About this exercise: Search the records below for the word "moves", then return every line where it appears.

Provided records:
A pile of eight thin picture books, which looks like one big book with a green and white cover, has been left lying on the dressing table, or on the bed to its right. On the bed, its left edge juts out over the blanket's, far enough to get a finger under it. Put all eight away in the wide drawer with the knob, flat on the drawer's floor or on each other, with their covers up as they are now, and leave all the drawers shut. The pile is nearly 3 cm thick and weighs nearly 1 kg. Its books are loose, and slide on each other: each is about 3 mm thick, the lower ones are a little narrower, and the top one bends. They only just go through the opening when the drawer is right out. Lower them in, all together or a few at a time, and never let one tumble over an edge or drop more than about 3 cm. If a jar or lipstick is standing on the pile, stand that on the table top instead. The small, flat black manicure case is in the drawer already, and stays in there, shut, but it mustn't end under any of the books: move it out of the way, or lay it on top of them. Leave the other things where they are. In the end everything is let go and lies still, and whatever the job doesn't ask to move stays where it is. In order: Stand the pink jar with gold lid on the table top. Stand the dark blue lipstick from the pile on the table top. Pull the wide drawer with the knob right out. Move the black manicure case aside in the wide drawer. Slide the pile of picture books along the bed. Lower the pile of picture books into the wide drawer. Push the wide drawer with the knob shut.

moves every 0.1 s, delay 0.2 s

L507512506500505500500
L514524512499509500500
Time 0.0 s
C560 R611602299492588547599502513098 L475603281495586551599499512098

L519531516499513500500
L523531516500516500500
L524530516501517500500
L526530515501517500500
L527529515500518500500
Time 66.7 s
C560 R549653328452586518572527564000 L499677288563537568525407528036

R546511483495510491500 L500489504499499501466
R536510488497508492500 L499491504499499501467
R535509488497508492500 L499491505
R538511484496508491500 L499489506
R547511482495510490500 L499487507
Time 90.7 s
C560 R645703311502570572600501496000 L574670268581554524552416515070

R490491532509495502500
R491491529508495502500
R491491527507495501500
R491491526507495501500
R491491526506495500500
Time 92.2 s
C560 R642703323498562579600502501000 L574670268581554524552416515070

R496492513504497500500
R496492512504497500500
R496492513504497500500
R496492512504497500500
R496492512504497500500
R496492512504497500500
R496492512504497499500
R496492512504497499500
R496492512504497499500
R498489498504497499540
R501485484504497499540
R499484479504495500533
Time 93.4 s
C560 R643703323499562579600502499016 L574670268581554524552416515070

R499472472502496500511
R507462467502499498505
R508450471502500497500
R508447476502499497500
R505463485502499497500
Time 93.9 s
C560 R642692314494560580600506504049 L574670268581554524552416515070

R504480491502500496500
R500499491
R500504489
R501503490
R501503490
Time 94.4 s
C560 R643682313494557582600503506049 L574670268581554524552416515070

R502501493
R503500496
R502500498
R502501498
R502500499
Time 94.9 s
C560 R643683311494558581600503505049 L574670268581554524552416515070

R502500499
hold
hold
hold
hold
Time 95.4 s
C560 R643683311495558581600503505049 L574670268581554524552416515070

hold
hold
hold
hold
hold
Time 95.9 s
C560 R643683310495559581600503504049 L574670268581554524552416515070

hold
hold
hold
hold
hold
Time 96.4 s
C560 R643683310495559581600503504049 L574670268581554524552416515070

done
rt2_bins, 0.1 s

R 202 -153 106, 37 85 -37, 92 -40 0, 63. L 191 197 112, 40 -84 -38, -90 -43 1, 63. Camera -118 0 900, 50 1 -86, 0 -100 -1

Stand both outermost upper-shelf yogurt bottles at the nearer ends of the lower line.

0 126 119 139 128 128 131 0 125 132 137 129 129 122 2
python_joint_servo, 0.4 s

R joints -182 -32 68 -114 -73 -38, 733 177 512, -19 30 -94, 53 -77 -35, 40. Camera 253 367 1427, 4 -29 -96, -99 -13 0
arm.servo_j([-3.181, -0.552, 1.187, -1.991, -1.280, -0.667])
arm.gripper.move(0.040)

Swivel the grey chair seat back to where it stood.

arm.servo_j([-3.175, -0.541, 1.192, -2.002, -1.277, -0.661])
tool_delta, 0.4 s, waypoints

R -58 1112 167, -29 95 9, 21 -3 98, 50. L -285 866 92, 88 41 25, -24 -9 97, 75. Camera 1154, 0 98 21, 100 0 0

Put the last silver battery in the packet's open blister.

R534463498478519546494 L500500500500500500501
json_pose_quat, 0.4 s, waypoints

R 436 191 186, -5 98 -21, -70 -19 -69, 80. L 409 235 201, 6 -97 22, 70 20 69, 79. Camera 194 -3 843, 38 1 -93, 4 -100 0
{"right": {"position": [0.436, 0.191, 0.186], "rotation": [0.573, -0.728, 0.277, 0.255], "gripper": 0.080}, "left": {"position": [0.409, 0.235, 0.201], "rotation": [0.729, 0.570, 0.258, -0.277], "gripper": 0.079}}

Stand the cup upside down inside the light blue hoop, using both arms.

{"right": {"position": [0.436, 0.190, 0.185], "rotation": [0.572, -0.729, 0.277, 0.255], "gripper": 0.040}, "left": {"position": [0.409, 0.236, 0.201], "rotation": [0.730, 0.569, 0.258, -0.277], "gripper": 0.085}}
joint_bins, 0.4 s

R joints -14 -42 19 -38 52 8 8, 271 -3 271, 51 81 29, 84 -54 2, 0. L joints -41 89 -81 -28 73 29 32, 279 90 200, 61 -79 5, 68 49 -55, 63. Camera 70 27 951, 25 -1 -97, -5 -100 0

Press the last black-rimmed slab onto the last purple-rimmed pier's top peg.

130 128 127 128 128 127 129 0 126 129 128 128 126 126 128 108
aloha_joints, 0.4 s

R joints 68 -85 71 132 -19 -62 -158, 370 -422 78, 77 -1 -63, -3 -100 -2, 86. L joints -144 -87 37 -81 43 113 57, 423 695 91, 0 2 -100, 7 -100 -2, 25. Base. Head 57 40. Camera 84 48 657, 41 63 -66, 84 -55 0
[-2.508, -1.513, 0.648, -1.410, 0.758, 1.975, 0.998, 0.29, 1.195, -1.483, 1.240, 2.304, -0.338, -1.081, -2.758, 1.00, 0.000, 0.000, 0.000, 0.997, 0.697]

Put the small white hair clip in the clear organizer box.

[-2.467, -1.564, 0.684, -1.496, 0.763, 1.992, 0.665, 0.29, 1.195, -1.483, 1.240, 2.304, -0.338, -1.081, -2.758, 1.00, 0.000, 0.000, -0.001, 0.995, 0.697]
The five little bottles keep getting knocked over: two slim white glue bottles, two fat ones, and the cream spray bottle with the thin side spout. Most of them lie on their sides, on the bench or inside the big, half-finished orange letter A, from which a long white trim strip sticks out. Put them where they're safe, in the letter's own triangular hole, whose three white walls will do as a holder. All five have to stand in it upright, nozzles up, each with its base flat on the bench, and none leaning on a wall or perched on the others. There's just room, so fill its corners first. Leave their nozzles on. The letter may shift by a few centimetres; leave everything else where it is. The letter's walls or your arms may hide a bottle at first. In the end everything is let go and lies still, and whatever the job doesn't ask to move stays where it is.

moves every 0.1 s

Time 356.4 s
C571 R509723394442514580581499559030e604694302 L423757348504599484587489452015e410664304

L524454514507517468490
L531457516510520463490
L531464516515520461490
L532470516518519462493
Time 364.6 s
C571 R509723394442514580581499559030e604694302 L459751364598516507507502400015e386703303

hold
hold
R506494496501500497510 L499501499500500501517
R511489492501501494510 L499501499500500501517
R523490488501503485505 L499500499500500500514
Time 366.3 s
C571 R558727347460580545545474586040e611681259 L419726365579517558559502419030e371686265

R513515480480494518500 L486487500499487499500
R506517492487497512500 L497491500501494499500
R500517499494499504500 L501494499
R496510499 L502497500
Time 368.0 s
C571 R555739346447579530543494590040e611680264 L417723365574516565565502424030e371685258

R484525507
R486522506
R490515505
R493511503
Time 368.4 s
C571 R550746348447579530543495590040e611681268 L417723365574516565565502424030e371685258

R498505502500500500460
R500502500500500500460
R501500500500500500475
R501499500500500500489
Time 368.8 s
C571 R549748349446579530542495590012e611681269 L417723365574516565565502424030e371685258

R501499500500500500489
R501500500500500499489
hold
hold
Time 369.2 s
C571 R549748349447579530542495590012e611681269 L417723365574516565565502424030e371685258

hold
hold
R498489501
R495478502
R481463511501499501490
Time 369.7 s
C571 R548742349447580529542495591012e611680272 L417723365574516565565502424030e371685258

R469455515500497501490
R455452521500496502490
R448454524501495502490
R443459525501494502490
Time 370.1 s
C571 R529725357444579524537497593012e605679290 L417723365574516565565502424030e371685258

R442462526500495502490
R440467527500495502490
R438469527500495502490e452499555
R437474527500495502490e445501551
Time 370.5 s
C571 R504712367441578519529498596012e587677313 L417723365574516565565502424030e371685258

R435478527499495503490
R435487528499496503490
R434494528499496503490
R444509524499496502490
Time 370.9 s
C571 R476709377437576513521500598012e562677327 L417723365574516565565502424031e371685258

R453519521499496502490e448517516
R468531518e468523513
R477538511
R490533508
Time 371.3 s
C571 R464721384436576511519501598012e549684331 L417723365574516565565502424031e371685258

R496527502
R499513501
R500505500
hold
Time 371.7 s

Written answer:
moves every 0.1 s, delay 0.2 s
moves every 0.1 s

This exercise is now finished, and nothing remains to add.